You should watch the latest reality show on Star Plus, "Wife bina Life" I actually dont find it funny that none of the men in India know what responsibility means!

day_dreamer said...

In general, these days, there's more responsibilities for women than before in every category! Be it work to stay at par with others or get ahead of the game or managing the home.

@Rakhee, My husband was telling me the other day, that he has never entered the kitchen when he used to live in India for other than drinking water! However, when he moved out, and started to cook more - he actually realized he loves cooking. And yes, I think some type of domestic work to a level of self sufficiency should be taught to all men.

day_dreamer said...

@Swathi, I have seen that show. With that show, they are atleast attempting to show that most men living there don't enter the kitchen or don't care what happens at home at all!

Harsinismom said...

I stongly agree with your point that parents ought to teach our daughters to be independent and tell, ‘Sky’s the limit’ and sons to respect, show compassion and share the responsibilities of the house with the women in their life.

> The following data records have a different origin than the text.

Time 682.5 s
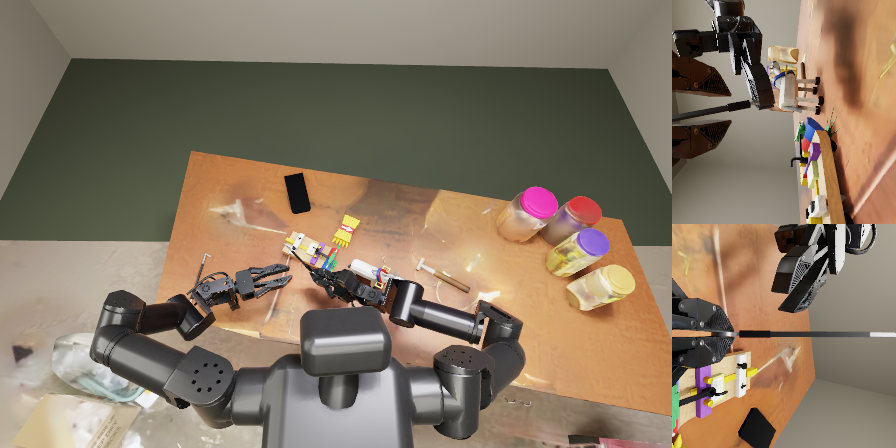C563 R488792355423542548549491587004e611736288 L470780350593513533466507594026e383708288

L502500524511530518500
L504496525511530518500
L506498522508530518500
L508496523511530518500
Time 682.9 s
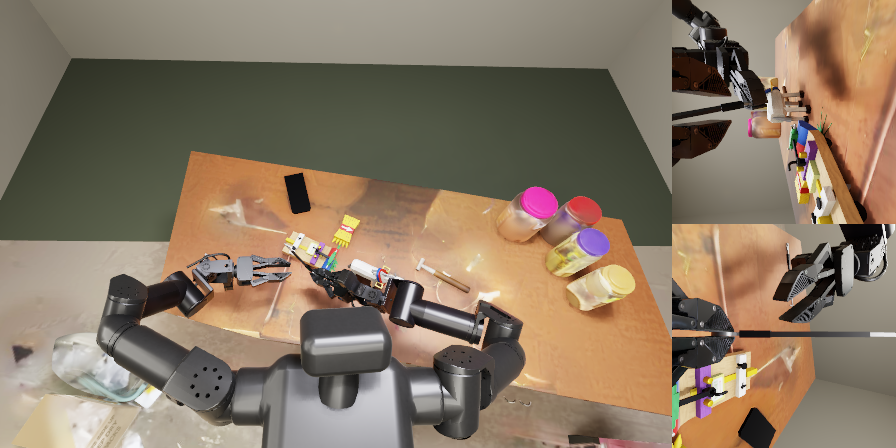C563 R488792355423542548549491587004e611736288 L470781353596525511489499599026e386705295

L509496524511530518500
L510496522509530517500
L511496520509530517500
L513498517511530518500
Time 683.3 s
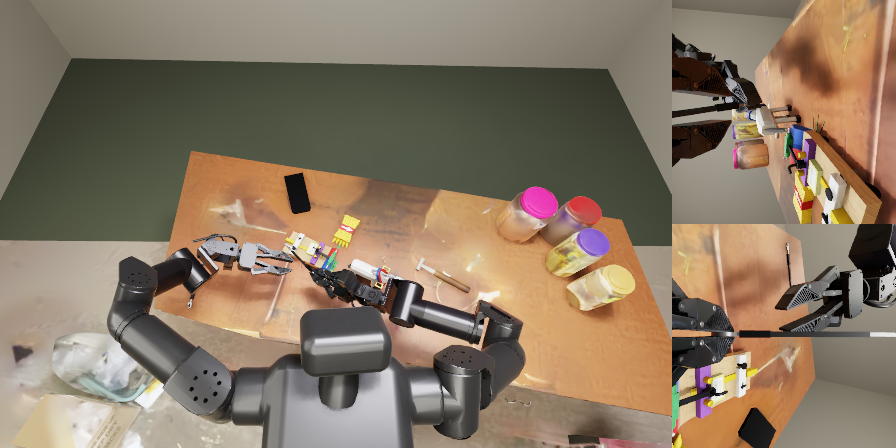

Very well written. Congrats for you blog being shortlisted as Top 10 entries for Women's Day Blog Contest 2011 in IL.

Anonymous said...

hi I loved your post and also the points you made. But even today the so-called educated women on the one side crib about how women are treated shabbily and on the other hand allow their sons to grow into rogues by simply defending them when they misbehave by saying boys will be boys and the like... As long as such mother do not wake up to what they are creating there will not be much change...

Unknown said...

Hi I totally agree with your positive approach but...I could say the percenage of sharing men is very very less in our society may be outside India... :) and again I want to appreciate another point
Yes its in the hands of Women to teach boys to respect others equally be it a man or woman and should not encourage their male Ego which is a genetic...So again Women can change the society by nurturing future so called Good Men

day_dreamer said...

@Harsinimom - thankyou for stopping by and posting your comment :)

@Anonymous reader - I completely agree with you and that's why I say that we as mothers need to educate our boys to show respect for women and basically emphasize values of equality and the concept of 'shared responsibilities in a household.

@Archana, As I 've written in one of my previous comments,my husband never entered his kitchen when he lived in India, but now since moving out he loves to cook and shares his responsibility of domestic chores around the house. And yes the point is women as a mother definately can instill this concept of 'shared domestic responsibility' to her children.

Women Career said...

On this case, Time management is always important for you to achieved your goals.